Это меня еще больше удивило, потому что в физиономии его и вообще в приемах не заметно было ничего такого, что бы обличало в нем виртуоза.
— На каком же ты инструменте играл? — спросил я его.
— На барабане, — отвечал он, не изменяя тону речи.
«И на этом звучном инструменте едва ли ты отличался», — подумал я, глядя на его честный выразительный профиль. А он сидел себе на скамье, согнувшись, и болтал ногами, как это делают маленькие дети. Я рассчитывал (и довольно основательно), что услышу от него о каких-нибудь богатырских подвигах во время стычек, о какой-нибудь частной проделке, о которой нигде ничего не прочитаешь, да[же] и в «Записках русского офицера». Ан не тут-то было: он был музыкантом и, вдобавок, не лгуном. Но я все еще не терял надежды. Предложил ему рюмку водки, на что он охотно согласился, и, когда он полосою шинели вытер свои белые усы и крякнул, я спросил его как бы случайно:
— А в немецких землях и во Франции таки довелося побывать?
— Довелося?.. У самий Франции два года кватырувалы.

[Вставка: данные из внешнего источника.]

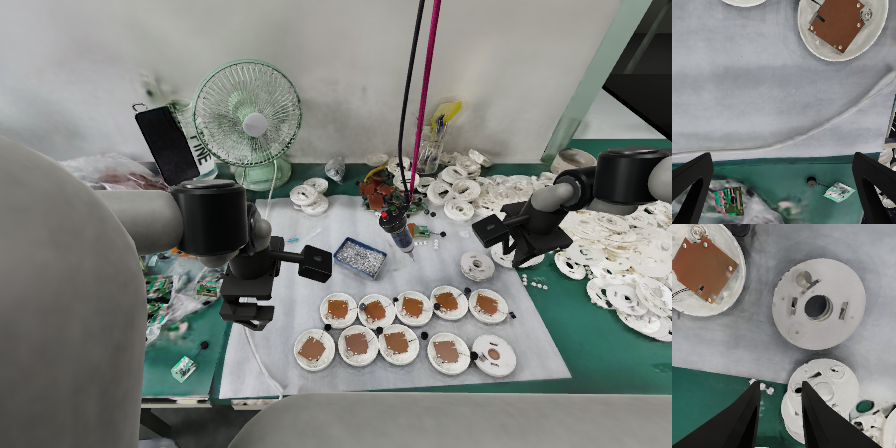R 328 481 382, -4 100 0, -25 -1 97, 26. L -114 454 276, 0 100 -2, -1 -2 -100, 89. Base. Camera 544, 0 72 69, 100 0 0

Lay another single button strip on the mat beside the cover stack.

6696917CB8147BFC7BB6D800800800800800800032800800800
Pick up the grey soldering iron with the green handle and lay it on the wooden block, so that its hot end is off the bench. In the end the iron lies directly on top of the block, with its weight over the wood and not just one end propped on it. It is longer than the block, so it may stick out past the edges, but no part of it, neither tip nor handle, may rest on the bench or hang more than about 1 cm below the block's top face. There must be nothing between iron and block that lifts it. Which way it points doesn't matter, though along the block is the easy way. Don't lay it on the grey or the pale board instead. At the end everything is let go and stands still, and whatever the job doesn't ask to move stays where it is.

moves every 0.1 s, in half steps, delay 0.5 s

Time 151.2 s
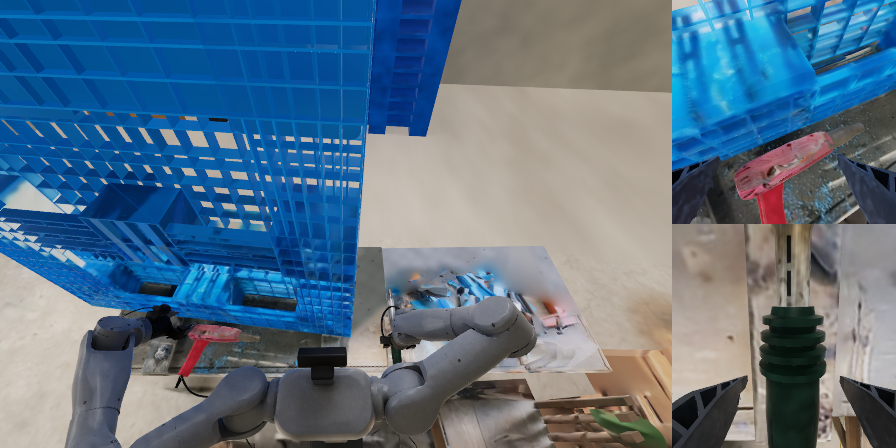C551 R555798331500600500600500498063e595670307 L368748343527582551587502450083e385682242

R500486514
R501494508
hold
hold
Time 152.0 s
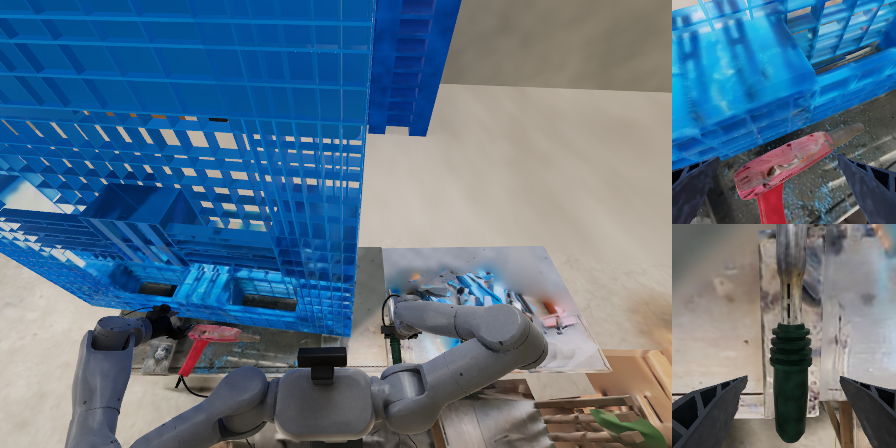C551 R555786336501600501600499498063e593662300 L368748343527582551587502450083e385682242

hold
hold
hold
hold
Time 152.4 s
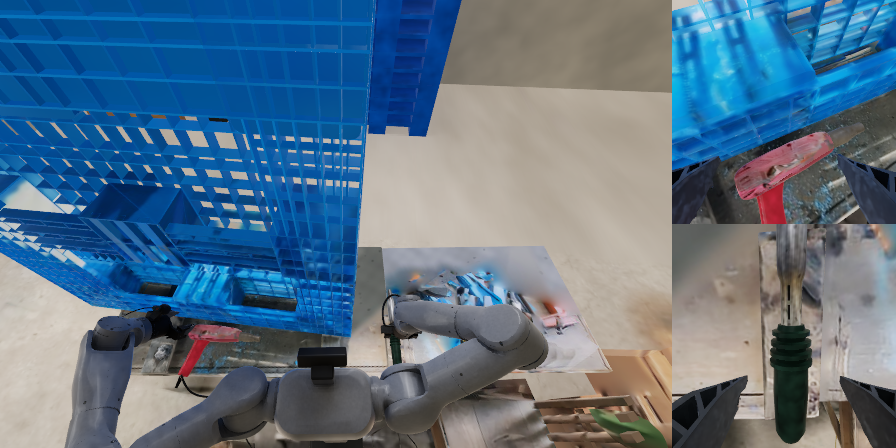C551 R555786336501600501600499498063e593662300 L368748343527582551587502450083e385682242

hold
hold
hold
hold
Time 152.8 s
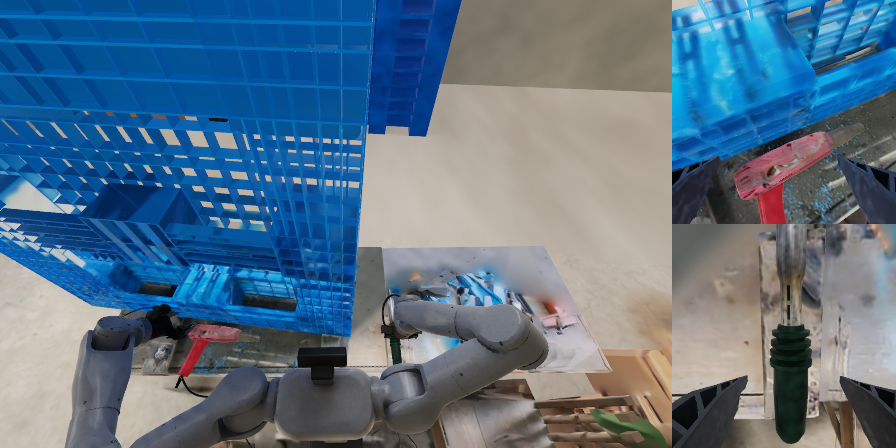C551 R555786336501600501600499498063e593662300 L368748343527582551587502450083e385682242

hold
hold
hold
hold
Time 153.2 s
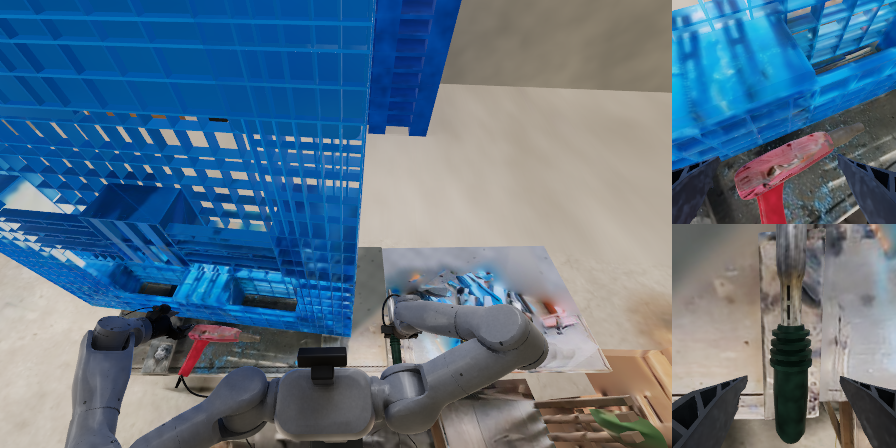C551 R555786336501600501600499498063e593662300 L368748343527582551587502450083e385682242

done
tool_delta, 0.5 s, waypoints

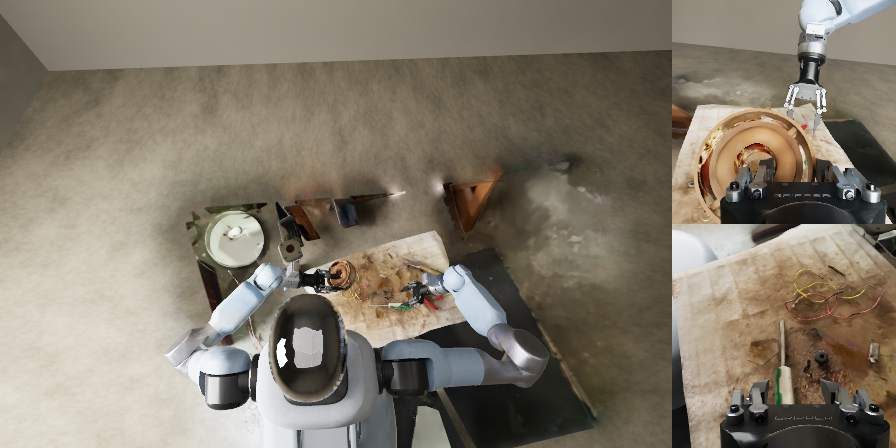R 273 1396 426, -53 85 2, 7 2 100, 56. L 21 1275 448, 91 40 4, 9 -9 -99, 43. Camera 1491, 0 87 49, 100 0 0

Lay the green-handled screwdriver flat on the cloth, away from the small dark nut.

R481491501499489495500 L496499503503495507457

— Как же ты разговаривал с французами?
— По-французки, — отвечал он, не запинаясь, и, немного погодя, продолжал: — Я и по-французкому, и по-нимецкому умею. Еще в десятом году, когда йшлы мы из-под турка, одын венгер выучив мене, царство ему небесное. Я, сказавши правду, по-всякому умею, — прибавил он самодовольно. Например, стоимо мы лагерем-таки под самым Парижем. Тут и пруссак, тут и цысарець, и англичанин, як той рак червоный, и синеполый швед. И Бог его знае, откудова той швед прыйшов! До самого Парижа его не видно было, а тут мов из земли вырос. От воны гуляють по лагерю та меж собою по-своему розмовляють. «От, — говорять, — дасть Бог, завтра вступымо в Париж, а там, камрад, и махен вейн, и закусымо, камрад, и мамзельхен либер, и всего вволю». А я хожу соби меж нымы, ус покручую да думаю: «Не хвалитесь, камрады, побачым, що з того буде!» Через день чи через два одилы нас, выстроилы, перевелы через Париж церемониальным маршем, не далы и воды напыться — уже верст 20 за Парижем далы нам дух перевесты. От я подхожу до цысарця та й и говорю ему по-цысарскому: «А що, камрад, Париж важный, — говорю, — город, и вейну, и мамзельхен, всего, — говорю, — вволю».